Let’s try and relearn that even if we feel overwhelmed by sadness, it is more useful to our humanity to stay with the emotion and experience it phenomenolgically.
If you’re a client in the social care world with learning disabilities, expressing a normal emotion is especially dangerous. Firstly, for the system to function, that emotion cannot be recognised. I remember Sara Ryan’s blog post from the time Connor was in the ATU. The Unit were very keen on people recognising and recording their emotions. So in Connor’s bedroom, he had a faces chart where he was encouraged to plot his emotion day by day. Sara visited one day and noticed for five days running, Connor had put up a “sad face”. Whilst the arseholes were applauding him for being able to identify and name his feelings, nobody gave a monkeys about the message. This young dude is very sad. Daily. I don’t think it even registered. Far too challenging. Steven had something almost identical in the ATU. He was expressing his distress in a way that was much more acceptable for the managers and therapists and after four weeks, they stopped as they had “achieved a great piece of work”. The distress was never attended to.
The double bind that hits the learning disabled in in patient services is that expressing their emotions is often used as justification to keep them there. This is what the expert witness said in Neary vs Hillingdon 2011: “However, in relation to the counting of incidents in the course of functional analysis, he recognised the risk of circularity, with bad behaviour arising from confinement being used as a reason for continuing the confinement”. It’s interesting that even an expert psychiatrist making a positive statement on Steven’s behalf, had to turn expressions of severe emotional distress into “bad behaviour”. I guess that’s what happens when we cannot acknowledge the most common of human reactions.

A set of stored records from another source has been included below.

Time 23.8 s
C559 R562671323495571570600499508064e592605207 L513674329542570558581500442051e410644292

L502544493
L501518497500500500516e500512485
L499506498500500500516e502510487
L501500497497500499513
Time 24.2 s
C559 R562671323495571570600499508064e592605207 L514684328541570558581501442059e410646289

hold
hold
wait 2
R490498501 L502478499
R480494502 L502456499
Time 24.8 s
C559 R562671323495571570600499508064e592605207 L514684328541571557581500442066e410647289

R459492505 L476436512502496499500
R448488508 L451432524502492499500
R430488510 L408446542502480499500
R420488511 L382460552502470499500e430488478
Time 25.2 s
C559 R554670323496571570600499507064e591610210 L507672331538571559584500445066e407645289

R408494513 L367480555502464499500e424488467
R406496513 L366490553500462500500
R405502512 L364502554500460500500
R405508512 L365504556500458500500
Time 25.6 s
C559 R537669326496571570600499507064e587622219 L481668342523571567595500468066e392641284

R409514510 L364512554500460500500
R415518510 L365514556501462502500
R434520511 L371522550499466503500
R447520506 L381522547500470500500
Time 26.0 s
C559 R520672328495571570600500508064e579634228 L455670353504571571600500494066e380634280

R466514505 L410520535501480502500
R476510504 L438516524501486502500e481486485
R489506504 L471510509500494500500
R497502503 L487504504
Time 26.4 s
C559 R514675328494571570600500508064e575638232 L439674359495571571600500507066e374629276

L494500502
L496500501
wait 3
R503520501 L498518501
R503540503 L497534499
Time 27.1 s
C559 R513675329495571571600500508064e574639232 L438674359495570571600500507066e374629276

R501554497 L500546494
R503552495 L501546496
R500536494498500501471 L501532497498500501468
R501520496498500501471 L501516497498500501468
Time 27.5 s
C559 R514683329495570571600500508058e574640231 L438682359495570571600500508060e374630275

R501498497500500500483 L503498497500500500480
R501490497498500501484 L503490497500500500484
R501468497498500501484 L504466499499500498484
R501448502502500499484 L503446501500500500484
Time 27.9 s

Someone during the Twitter conversation said that “it’s like they’re trying to turn us into perfect human beings”. I don’t think it’s about being “perfect”. I think it’s about being compliant. A diagnosis of a personality disorder keeps us in our place and medication shuts us up. Sorted.
I think a perfect human being is one that is happy. And sad. And angry. And all the other “negative” emotions that we are no longer allowed to feel.